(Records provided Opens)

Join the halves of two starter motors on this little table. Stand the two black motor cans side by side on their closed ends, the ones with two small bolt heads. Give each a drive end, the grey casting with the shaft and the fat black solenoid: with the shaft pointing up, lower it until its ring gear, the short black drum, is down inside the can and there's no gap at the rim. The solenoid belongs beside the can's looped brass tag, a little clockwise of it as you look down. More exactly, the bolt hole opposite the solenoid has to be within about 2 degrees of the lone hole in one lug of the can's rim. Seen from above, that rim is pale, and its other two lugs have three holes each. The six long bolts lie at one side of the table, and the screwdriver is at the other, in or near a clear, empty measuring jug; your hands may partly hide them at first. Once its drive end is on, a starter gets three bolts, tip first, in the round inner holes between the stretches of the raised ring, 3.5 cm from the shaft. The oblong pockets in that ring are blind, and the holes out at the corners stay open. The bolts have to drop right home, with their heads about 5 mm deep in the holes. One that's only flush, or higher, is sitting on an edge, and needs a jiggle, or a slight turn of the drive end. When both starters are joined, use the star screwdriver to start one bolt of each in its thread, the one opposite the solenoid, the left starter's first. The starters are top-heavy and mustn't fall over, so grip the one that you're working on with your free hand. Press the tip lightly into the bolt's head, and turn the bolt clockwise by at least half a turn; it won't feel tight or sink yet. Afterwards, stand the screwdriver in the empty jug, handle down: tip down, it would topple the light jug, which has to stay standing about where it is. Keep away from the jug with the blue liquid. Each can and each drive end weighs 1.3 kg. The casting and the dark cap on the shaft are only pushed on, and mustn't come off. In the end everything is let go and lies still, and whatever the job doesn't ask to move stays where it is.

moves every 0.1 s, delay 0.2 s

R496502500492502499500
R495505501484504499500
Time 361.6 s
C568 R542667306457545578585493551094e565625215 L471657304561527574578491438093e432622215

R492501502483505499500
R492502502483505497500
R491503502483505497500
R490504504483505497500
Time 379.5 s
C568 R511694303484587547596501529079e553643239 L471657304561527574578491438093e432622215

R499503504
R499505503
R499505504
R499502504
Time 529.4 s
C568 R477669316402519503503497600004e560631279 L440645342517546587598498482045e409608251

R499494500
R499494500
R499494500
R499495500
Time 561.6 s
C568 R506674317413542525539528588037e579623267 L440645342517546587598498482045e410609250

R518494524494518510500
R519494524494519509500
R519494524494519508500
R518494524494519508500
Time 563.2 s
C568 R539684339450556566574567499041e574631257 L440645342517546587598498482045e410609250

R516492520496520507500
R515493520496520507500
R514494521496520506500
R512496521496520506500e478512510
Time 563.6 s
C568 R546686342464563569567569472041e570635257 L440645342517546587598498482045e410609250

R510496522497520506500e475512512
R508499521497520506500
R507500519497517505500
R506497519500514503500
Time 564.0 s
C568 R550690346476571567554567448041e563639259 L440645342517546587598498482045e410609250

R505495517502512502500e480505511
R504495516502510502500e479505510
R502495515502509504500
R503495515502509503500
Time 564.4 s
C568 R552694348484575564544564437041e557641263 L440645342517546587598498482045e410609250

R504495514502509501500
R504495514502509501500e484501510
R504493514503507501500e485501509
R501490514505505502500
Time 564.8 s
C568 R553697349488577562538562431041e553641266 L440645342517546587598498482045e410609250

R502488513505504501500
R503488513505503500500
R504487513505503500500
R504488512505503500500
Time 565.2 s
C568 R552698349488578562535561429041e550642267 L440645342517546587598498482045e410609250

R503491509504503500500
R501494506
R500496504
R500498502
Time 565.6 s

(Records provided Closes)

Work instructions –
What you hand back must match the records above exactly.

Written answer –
Join the halves of two starter motors on this little table. Stand the two black motor cans side by side on their closed ends, the ones with two small bolt heads. Give each a drive end, the grey casting with the shaft and the fat black solenoid: with the shaft pointing up, lower it until its ring gear, the short black drum, is down inside the can and there's no gap at the rim. The solenoid belongs beside the can's looped brass tag, a little clockwise of it as you look down. More exactly, the bolt hole opposite the solenoid has to be within about 2 degrees of the lone hole in one lug of the can's rim. Seen from above, that rim is pale, and its other two lugs have three holes each. The six long bolts lie at one side of the table, and the screwdriver is at the other, in or near a clear, empty measuring jug; your hands may partly hide them at first. Once its drive end is on, a starter gets three bolts, tip first, in the round inner holes between the stretches of the raised ring, 3.5 cm from the shaft. The oblong pockets in that ring are blind, and the holes out at the corners stay open. The bolts have to drop right home, with their heads about 5 mm deep in the holes. One that's only flush, or higher, is sitting on an edge, and needs a jiggle, or a slight turn of the drive end. When both starters are joined, use the star screwdriver to start one bolt of each in its thread, the one opposite the solenoid, the left starter's first. The starters are top-heavy and mustn't fall over, so grip the one that you're working on with your free hand. Press the tip lightly into the bolt's head, and turn the bolt clockwise by at least half a turn; it won't feel tight or sink yet. Afterwards, stand the screwdriver in the empty jug, handle down: tip down, it would topple the light jug, which has to stay standing about where it is. Keep away from the jug with the blue liquid. Each can and each drive end weighs 1.3 kg. The casting and the dark cap on the shaft are only pushed on, and mustn't come off. In the end everything is let go and lies still, and whatever the job doesn't ask to move stays where it is.

moves every 0.1 s, delay 0.2 s

R496502500492502499500
R495505501484504499500
Time 361.6 s
C568 R542667306457545578585493551094e565625215 L471657304561527574578491438093e432622215

R492501502483505499500
R492502502483505497500
R491503502483505497500
R490504504483505497500
Time 379.5 s
C568 R511694303484587547596501529079e553643239 L471657304561527574578491438093e432622215

R499503504
R499505503
R499505504
R499502504
Time 529.4 s
C568 R477669316402519503503497600004e560631279 L440645342517546587598498482045e409608251

R499494500
R499494500
R499494500
R499495500
Time 561.6 s
C568 R506674317413542525539528588037e579623267 L440645342517546587598498482045e410609250

R518494524494518510500
R519494524494519509500
R519494524494519508500
R518494524494519508500
Time 563.2 s
C568 R539684339450556566574567499041e574631257 L440645342517546587598498482045e410609250

R516492520496520507500
R515493520496520507500
R514494521496520506500
R512496521496520506500e478512510
Time 563.6 s
C568 R546686342464563569567569472041e570635257 L440645342517546587598498482045e410609250

R510496522497520506500e475512512
R508499521497520506500
R507500519497517505500
R506497519500514503500
Time 564.0 s
C568 R550690346476571567554567448041e563639259 L440645342517546587598498482045e410609250

R505495517502512502500e480505511
R504495516502510502500e479505510
R502495515502509504500
R503495515502509503500
Time 564.4 s
C568 R552694348484575564544564437041e557641263 L440645342517546587598498482045e410609250

R504495514502509501500
R504495514502509501500e484501510
R504493514503507501500e485501509
R501490514505505502500
Time 564.8 s
C568 R553697349488577562538562431041e553641266 L440645342517546587598498482045e410609250

R502488513505504501500
R503488513505503500500
R504487513505503500500
R504488512505503500500
Time 565.2 s
C568 R552698349488578562535561429041e550642267 L440645342517546587598498482045e410609250

R503491509504503500500
R501494506
R500496504
R500498502
Time 565.6 s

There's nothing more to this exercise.